University of Glasgow James Watt Nanofabrication Centre officially opened

Microelectronics International

ISSN: 1356-5362

Article publication date: 31 July 2007

52

Citation

(2007), "University of Glasgow James Watt Nanofabrication Centre officially opened", Microelectronics International, Vol. 24 No. 3. https://doi.org/10.1108/mi.2007.21824cab.008

Publisher

:

Emerald Group Publishing Limited

Copyright © 2007, Emerald Group Publishing Limited


University of Glasgow James Watt Nanofabrication Centre officially opened

University of Glasgow James Watt Nanofabrication Centre officially opened

Lord Broers officially opened the new James Watt Nanofabrication Centre at Glasgow University.

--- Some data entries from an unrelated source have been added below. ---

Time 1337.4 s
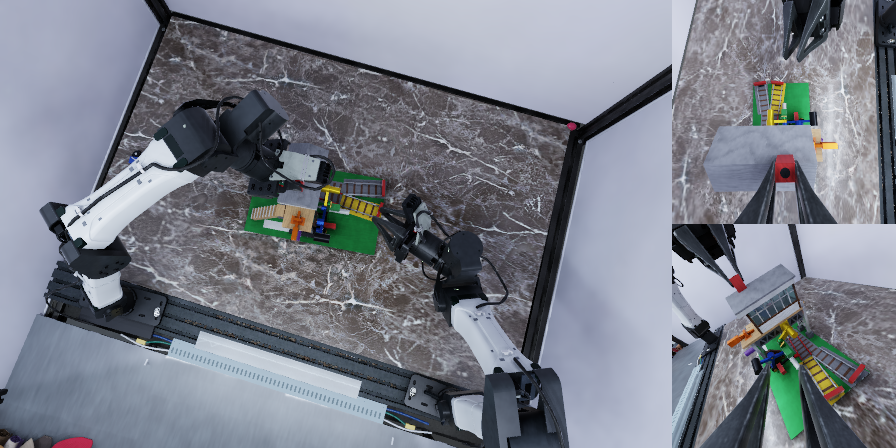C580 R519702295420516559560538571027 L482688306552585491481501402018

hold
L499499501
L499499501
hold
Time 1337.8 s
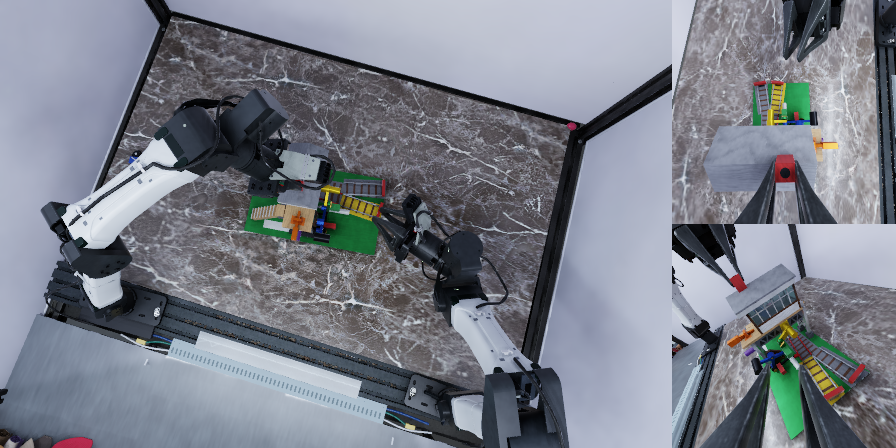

The new facility within Glasgow University, centred on the Department of Electronics and Electrical Engineering, will be the focus of interdisciplinary research at the nanometre scale and brings together many different research groups working in engineering and the physical and life sciences.

The Centre has comprehensive micro and nanofabrication facilities housed within 750m2 of cleanroom space including one of the most advanced large area high-resolution electron beam lithography tools in the world. Glasgow University has been engaged in micro and nanofabrication for more than thirty years and has a wealth of accumulated expertise in core fabrication technologies.

The Centre opens in the same week as multi-million pound funding for a major nanoelectronics research project at the University of Glasgow was announced.

The Engineering and Physical Sciences Research Council (EPSRC) funding, worth over £4m, is a huge boost to the James Watt Nanofabrication Centre.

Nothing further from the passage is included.